Is your building's current EUI at or below the Pathway 1 target?
├─ YES → Pathway 1 (audit + document; done)
└─ NO → Is your building 5–15% above target?
    ├─ YES → Can you afford $25–$100K in improvements?
    │   ├─ YES → Pathway 2 (most cost-effective for most buildings)
    │   └─ NO → Pathway 3 (leverage grid improvements)
    └─ NO → Is on-site solar feasible and affordable?
        ├─ YES → Pathway 4 (solar + RECs)
        └─ NO → Pathway 3 (GHG target without renewables) or negotiate hardship exemption

Bottom Line

Pathway 1 is the easiest if you qualify. If not, Pathway 2 is the most common choice for buildings in Xcel Energy territory with good rebate access. Pathway 3 makes sense for healthcare and high-EUI buildings. Pathway 4 is for organizations committed to aggressive carbon reduction and with capital for renewable energy.
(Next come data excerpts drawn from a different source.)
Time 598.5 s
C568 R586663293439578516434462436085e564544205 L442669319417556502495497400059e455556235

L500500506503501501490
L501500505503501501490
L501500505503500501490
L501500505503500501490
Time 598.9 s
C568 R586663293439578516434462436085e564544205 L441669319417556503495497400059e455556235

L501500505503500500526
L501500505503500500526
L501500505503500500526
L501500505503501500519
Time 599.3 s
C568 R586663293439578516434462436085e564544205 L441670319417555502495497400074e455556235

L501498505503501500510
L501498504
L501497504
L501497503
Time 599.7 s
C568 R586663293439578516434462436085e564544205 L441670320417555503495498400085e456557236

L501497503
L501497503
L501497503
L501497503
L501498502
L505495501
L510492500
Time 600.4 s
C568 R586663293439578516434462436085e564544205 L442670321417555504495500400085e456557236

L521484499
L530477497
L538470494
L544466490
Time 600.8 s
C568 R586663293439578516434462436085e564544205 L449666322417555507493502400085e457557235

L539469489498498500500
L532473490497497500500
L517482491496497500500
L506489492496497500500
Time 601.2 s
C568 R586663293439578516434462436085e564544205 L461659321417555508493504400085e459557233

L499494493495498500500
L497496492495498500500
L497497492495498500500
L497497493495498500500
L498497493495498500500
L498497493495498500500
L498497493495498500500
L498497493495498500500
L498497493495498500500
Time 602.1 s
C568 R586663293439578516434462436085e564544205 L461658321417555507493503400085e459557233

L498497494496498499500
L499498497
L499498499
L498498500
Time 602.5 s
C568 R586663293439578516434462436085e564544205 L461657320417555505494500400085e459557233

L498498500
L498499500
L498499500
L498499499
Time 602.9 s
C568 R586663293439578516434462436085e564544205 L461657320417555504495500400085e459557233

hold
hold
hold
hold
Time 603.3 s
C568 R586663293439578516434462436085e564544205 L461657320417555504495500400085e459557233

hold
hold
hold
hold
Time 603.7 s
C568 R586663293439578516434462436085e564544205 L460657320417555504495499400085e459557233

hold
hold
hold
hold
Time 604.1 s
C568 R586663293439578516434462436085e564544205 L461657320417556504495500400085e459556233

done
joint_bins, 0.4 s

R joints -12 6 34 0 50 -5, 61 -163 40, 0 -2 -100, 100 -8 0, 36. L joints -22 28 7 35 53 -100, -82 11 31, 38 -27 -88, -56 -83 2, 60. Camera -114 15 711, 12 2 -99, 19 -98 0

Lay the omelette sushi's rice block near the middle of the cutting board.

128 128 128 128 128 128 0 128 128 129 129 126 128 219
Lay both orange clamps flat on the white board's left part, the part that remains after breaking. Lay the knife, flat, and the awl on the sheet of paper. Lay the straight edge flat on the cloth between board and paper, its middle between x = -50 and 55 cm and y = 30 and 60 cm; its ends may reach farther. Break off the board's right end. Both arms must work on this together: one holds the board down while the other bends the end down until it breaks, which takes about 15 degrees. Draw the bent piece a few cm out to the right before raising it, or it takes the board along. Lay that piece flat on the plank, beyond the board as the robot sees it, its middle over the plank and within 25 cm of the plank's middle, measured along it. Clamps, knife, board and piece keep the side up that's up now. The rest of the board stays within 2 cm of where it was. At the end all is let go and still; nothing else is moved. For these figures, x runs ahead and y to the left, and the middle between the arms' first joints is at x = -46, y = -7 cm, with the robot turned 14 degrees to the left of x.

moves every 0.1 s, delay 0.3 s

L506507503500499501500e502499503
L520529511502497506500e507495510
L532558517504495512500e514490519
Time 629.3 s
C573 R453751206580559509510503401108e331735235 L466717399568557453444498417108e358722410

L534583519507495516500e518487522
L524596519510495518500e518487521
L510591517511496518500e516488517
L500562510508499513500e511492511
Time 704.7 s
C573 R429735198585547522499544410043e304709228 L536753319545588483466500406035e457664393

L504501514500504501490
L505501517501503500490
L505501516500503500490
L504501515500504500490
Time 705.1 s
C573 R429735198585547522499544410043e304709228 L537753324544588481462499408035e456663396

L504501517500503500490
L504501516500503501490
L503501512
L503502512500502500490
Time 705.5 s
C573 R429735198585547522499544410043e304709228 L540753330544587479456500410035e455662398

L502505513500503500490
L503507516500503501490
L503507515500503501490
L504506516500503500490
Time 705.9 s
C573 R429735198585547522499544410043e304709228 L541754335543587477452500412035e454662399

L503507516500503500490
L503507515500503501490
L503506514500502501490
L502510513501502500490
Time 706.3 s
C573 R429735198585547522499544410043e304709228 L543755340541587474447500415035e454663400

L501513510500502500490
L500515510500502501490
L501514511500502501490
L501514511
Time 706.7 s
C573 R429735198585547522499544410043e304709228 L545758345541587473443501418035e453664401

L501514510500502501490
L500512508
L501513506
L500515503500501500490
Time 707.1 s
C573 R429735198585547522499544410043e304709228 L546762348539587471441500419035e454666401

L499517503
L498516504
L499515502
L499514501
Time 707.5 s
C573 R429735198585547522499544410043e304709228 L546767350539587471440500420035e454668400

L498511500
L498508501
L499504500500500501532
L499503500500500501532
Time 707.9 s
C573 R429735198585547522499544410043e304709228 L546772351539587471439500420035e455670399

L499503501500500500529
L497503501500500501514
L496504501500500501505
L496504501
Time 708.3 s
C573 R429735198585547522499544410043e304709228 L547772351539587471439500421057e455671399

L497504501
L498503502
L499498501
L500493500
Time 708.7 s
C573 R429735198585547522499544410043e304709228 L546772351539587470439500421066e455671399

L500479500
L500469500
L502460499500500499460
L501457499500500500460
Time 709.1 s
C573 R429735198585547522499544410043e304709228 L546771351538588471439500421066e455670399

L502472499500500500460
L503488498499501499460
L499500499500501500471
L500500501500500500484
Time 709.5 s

The key is choosing early—by spring 2026 for the 2026 deadline, by fall 2026 for the 2027 deadline. Buildings that wait until Q4 often find themselves forced into more expensive pathways because quick-win options are exhausted.

Start with an ASHRAE Level 2 audit. Your auditor will model all four pathways for your specific building and recommend the one that balances compliance obligation with your budget and operational goals.

The pathway you choose defines your compliance timeline, capex, and operational changes over the next 4 years. Choose wisely—and choose soon.